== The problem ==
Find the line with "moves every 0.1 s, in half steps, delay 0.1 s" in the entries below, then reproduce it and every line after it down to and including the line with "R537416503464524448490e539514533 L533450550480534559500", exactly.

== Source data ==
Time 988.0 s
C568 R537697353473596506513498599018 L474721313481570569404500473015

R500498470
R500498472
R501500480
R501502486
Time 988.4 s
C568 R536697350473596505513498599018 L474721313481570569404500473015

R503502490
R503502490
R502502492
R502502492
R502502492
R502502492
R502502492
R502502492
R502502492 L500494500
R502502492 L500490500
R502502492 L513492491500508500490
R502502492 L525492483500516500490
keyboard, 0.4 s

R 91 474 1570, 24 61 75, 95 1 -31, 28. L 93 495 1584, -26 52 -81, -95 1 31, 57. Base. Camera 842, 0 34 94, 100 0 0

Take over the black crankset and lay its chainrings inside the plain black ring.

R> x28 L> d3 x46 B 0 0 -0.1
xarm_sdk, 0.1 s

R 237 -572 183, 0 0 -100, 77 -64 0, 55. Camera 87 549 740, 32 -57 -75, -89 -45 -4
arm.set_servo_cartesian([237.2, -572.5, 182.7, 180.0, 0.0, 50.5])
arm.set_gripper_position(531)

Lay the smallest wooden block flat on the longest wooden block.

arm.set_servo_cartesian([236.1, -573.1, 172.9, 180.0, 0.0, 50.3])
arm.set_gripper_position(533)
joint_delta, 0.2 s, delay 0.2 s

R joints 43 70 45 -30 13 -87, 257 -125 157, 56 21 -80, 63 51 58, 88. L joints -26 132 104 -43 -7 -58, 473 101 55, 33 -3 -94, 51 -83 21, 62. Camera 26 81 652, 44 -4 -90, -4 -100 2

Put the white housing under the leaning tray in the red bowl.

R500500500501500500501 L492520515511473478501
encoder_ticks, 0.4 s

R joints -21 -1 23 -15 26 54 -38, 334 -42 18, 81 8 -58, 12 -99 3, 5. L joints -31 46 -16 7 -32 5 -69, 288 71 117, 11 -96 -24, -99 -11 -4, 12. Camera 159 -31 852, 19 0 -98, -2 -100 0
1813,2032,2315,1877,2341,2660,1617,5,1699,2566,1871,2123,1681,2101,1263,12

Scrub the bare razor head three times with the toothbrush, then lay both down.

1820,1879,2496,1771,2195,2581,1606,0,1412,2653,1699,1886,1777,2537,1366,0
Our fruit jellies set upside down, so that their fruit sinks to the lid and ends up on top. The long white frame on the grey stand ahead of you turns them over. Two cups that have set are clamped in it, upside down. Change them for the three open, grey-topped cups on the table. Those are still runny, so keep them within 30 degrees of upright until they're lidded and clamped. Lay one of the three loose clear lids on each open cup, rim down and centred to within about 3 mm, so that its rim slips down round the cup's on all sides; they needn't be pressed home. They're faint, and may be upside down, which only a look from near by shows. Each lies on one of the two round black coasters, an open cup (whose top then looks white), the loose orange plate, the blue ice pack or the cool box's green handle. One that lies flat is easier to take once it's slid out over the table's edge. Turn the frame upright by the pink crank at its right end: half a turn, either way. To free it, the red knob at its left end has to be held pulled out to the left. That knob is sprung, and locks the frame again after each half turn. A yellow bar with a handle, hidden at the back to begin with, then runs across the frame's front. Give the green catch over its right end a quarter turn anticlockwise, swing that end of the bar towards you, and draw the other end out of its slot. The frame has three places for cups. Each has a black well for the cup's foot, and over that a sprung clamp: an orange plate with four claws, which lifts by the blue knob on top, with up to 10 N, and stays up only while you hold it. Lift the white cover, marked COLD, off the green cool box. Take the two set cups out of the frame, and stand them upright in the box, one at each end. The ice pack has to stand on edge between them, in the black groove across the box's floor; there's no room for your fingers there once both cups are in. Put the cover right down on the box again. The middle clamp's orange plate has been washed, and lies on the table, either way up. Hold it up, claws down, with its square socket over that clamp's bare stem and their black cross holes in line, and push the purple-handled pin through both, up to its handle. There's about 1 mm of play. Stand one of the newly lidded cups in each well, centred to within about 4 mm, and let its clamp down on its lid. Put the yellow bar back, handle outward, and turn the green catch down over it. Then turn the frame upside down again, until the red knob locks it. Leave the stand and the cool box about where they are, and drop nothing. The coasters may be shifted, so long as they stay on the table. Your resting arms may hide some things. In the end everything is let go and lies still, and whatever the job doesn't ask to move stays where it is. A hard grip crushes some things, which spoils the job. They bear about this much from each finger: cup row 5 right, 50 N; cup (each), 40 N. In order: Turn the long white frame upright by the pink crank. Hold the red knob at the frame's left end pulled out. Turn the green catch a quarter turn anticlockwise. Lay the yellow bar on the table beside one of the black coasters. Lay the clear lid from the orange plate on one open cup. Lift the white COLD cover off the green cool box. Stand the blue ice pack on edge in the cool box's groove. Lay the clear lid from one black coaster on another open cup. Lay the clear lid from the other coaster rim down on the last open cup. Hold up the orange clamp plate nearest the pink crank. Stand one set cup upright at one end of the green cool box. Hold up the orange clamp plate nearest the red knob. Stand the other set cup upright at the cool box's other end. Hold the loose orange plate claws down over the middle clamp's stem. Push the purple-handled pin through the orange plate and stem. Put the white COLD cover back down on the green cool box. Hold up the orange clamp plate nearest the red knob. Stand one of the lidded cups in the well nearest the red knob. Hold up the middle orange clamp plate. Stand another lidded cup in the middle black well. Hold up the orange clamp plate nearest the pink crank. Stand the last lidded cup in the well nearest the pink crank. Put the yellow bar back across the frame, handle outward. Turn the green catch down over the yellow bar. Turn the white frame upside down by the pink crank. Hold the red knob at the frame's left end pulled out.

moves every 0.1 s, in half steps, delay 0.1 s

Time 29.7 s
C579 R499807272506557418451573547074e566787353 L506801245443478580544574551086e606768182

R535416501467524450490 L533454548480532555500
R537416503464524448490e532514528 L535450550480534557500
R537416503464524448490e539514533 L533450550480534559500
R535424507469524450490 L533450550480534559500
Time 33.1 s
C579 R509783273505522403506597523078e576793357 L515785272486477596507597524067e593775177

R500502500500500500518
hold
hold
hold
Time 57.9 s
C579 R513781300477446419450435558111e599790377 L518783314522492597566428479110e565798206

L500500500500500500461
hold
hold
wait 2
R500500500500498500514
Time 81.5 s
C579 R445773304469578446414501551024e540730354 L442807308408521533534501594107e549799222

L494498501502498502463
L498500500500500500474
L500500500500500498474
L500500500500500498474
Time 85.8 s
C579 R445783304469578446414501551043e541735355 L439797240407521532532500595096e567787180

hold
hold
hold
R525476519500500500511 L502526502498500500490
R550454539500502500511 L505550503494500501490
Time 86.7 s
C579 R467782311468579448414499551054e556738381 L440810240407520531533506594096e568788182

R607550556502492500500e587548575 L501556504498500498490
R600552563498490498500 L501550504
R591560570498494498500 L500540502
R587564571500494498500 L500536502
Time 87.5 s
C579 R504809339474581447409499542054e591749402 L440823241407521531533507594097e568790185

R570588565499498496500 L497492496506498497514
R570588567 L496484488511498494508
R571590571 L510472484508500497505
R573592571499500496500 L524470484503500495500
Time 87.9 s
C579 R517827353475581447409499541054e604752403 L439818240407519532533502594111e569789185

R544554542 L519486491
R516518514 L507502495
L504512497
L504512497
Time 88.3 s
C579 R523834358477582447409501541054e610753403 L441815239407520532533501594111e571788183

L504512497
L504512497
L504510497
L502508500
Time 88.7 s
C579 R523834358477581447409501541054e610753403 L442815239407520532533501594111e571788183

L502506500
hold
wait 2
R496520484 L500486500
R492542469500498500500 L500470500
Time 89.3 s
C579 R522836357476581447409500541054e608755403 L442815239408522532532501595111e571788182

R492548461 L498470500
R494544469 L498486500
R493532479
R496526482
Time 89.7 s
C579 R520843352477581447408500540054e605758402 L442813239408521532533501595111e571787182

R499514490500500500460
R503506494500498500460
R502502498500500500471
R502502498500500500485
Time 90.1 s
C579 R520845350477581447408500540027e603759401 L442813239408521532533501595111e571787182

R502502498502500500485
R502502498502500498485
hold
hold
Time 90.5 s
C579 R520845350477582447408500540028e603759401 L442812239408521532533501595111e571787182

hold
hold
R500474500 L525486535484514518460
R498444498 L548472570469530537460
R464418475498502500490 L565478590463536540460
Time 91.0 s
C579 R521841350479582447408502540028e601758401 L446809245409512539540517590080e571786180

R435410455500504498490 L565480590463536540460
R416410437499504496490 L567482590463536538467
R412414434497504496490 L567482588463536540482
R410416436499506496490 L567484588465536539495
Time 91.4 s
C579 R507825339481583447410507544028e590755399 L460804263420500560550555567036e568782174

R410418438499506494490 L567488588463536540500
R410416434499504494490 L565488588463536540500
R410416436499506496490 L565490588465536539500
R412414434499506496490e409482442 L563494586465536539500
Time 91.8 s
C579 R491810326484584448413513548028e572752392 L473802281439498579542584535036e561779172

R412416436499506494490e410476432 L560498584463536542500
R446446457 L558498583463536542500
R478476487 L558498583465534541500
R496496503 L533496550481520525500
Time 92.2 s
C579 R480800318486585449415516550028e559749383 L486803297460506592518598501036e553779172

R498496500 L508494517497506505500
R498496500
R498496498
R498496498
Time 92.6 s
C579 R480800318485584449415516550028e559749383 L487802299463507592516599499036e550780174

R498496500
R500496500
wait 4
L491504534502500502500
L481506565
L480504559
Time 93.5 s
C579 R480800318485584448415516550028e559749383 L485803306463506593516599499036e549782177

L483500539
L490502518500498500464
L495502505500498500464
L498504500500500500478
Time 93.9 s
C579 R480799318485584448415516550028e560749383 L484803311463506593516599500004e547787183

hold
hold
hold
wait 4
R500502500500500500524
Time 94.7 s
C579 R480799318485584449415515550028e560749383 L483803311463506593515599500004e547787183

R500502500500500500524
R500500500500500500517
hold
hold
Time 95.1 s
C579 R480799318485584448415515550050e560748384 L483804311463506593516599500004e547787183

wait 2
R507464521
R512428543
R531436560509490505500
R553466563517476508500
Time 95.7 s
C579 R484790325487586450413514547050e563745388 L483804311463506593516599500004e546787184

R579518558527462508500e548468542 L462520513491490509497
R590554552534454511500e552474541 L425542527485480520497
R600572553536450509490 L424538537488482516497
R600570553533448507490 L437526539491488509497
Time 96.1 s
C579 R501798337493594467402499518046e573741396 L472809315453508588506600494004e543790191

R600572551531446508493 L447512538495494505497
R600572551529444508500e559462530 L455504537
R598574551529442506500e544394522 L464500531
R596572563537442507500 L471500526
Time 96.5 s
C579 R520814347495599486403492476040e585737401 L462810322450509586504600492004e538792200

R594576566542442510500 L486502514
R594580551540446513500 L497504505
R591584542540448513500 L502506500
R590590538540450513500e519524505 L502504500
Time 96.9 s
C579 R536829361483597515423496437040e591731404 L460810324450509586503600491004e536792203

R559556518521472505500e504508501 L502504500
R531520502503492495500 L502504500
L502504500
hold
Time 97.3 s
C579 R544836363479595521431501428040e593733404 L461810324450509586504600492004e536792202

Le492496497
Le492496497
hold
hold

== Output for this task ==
moves every 0.1 s, in half steps, delay 0.1 s

Time 29.7 s
C579 R499807272506557418451573547074e566787353 L506801245443478580544574551086e606768182

R535416501467524450490 L533454548480532555500
R537416503464524448490e532514528 L535450550480534557500
R537416503464524448490e539514533 L533450550480534559500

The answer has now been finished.